Die in Stiftungsform geführten Sparkassen wurden von angesehenen Bürgern aus dem kommunalen Umfeld gelenkt. Die schwedischen Sparkassen hatten von Anfang an eine lokale Ausrichtung. Auch wenn eine Beschränkung der Aktivitäten auf den örtlichen Rahmen (Regionalprinzip) nicht zwingend vorgegeben war, wurde sie freiwillig beachtet.

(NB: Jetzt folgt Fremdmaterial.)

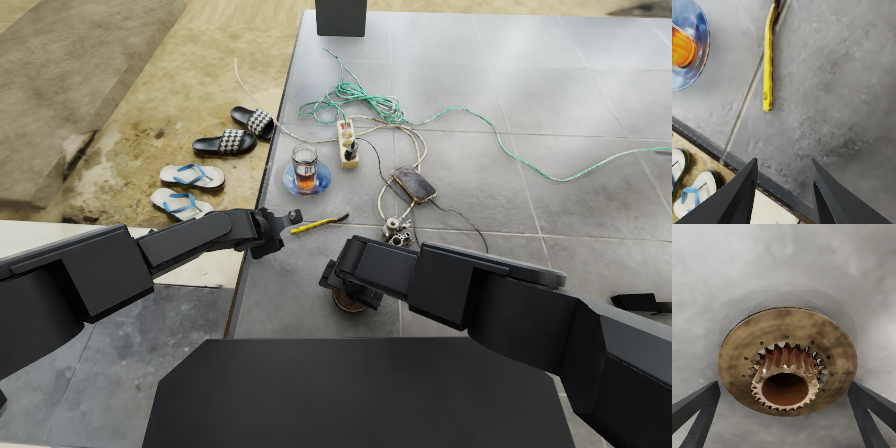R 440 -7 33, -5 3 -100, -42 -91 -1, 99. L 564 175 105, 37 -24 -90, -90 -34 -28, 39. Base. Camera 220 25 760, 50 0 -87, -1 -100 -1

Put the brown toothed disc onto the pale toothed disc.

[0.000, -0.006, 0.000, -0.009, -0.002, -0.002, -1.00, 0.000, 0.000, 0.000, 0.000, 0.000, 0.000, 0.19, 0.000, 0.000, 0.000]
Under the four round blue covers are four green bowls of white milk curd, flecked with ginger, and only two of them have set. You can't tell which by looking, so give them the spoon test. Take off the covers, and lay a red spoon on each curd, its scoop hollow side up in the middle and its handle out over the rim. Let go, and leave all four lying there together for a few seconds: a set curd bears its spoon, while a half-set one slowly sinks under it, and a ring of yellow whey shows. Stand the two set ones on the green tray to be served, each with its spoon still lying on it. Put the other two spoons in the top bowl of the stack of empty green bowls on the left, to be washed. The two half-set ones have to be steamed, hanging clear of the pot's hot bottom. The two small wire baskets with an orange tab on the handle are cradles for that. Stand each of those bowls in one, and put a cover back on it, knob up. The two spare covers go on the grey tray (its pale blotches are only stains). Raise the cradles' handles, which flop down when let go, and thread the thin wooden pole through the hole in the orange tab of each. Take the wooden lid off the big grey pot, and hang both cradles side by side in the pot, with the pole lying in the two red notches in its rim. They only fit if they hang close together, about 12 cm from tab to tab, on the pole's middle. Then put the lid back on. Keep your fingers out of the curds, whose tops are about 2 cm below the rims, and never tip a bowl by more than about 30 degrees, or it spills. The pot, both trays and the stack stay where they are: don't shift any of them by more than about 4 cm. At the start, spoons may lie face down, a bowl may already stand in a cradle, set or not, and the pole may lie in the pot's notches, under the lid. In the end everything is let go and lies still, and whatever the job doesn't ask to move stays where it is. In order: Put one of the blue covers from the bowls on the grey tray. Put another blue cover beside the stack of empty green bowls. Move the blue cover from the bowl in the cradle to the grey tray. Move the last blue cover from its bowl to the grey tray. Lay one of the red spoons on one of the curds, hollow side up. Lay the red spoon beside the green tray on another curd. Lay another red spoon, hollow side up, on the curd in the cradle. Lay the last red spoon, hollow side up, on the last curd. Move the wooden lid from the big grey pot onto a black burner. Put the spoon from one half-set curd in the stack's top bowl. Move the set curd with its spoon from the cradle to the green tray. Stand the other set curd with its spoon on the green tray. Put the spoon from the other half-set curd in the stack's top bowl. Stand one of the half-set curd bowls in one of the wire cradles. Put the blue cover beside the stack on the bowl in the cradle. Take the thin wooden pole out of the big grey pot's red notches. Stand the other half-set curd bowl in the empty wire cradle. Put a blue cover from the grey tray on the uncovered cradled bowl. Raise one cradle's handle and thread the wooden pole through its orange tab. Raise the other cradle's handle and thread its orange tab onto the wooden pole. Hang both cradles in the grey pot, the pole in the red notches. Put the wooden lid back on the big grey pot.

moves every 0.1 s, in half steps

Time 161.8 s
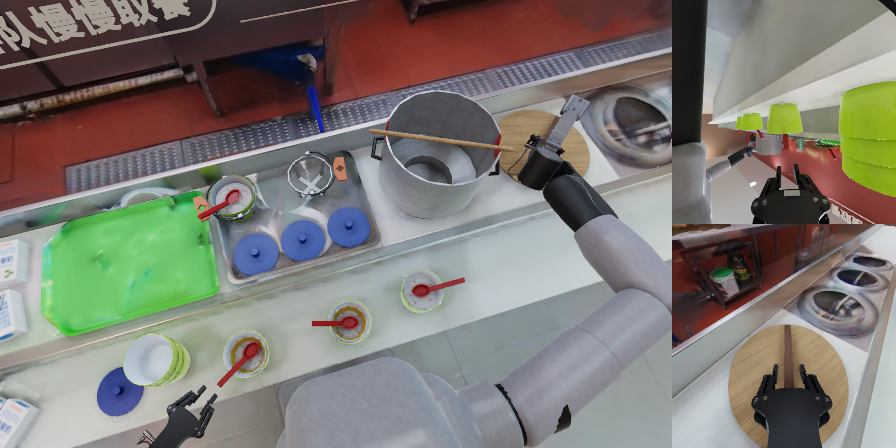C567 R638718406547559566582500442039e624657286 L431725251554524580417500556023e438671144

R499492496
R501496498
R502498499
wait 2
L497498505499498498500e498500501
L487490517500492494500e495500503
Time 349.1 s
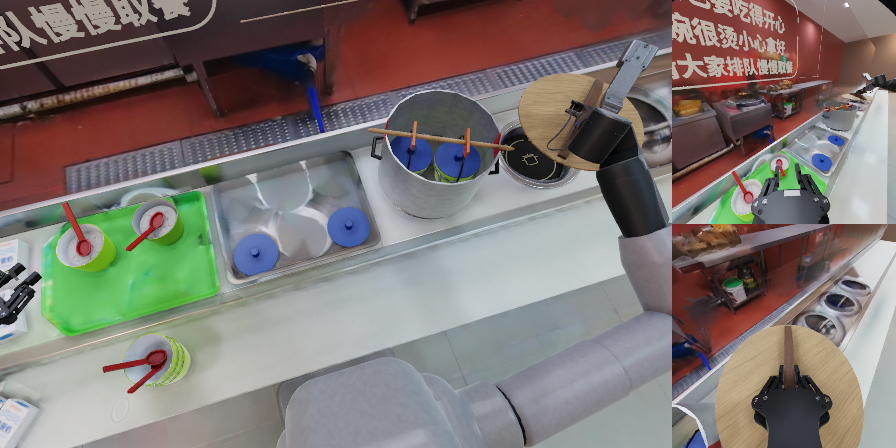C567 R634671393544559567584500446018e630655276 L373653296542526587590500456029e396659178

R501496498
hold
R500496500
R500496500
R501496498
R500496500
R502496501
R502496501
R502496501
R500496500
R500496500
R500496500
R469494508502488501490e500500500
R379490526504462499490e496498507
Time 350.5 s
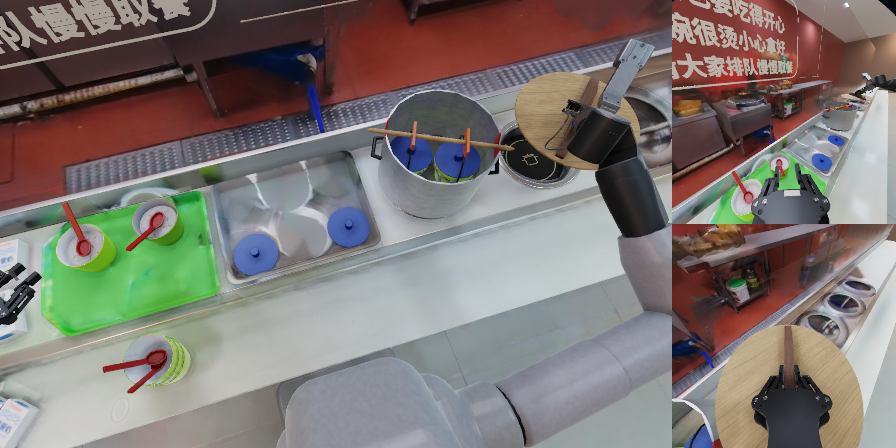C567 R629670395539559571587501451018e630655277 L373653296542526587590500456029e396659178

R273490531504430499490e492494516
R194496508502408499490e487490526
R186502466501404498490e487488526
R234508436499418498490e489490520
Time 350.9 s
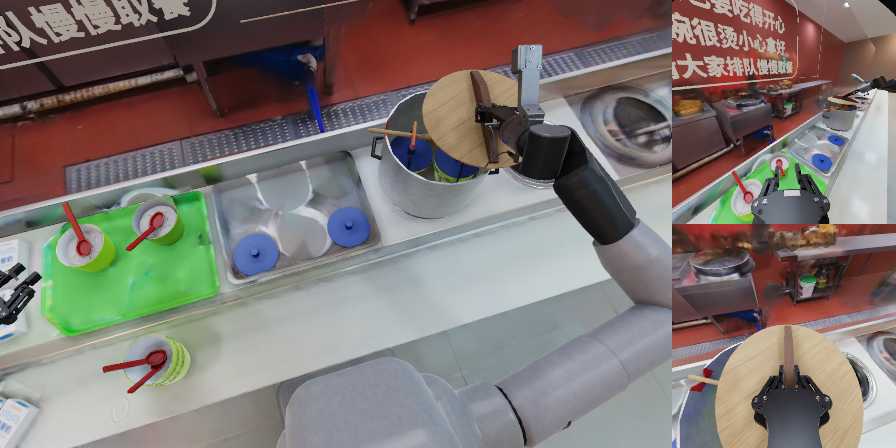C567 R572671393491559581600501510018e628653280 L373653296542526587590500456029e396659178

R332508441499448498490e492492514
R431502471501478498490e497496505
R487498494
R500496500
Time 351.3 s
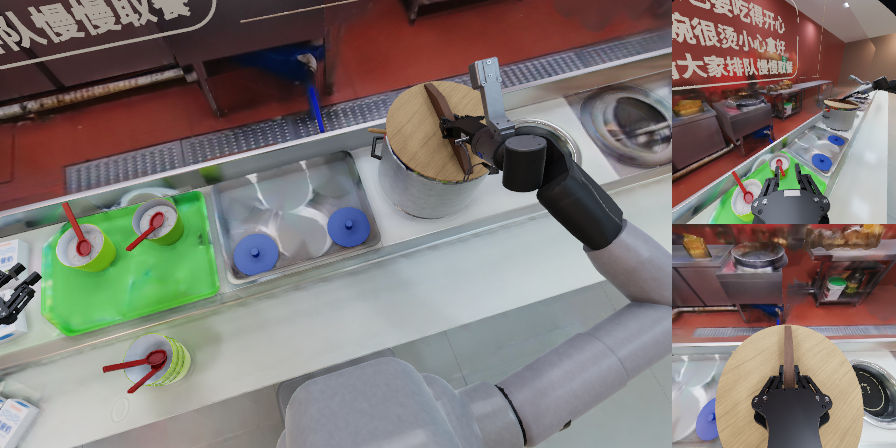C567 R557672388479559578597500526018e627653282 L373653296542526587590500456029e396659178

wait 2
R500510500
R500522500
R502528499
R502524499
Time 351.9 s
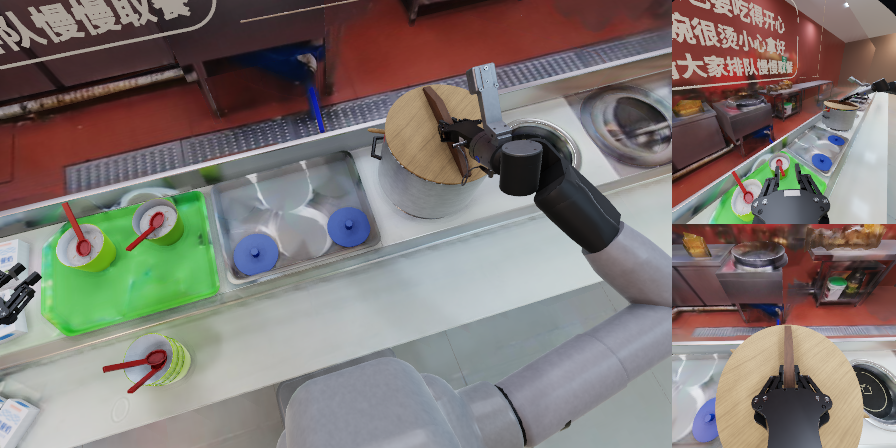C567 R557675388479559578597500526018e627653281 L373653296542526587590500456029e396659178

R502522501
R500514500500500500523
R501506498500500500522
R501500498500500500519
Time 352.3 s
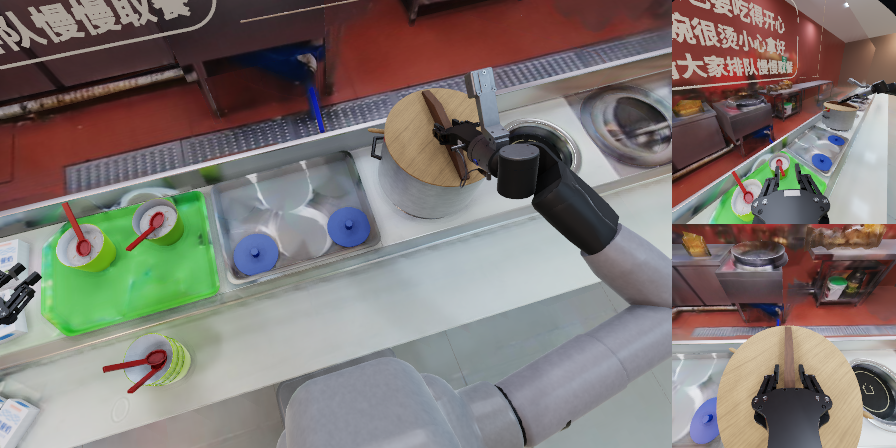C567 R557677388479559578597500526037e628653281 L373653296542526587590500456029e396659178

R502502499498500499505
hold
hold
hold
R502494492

Die Zahl der schwedischen Sparkassen ist über die Jahre hinweg stark gesunken. Im Spitzenjahr 1928 gab es 498 Sparkassen, 1960 waren es noch 434. 1980 gab es noch 164 Sparkassen, nachdem sich viele kleine Institute zu Regionalbanken zusammengeschlossen hatten. Infolge eines schwieriger werdenden Wettbewerbsumfeldes, kombiniert mit der Deregulierung des schwedischen Bankenmarktes, kam es in der Folgezeit zu weiteren Zusammenschlüssen. Ein zusätzlicher Treiber der Konsolidierung war die Konzentration vieler schwedischer Unternehmen und die damit verbundene Verlagerung des Geschäftssitzes von der Provinz in die Hauptstadt Stockholm, wodurch die lokalagierende Sparkassen Wettbewerbsvorteile einbüßten.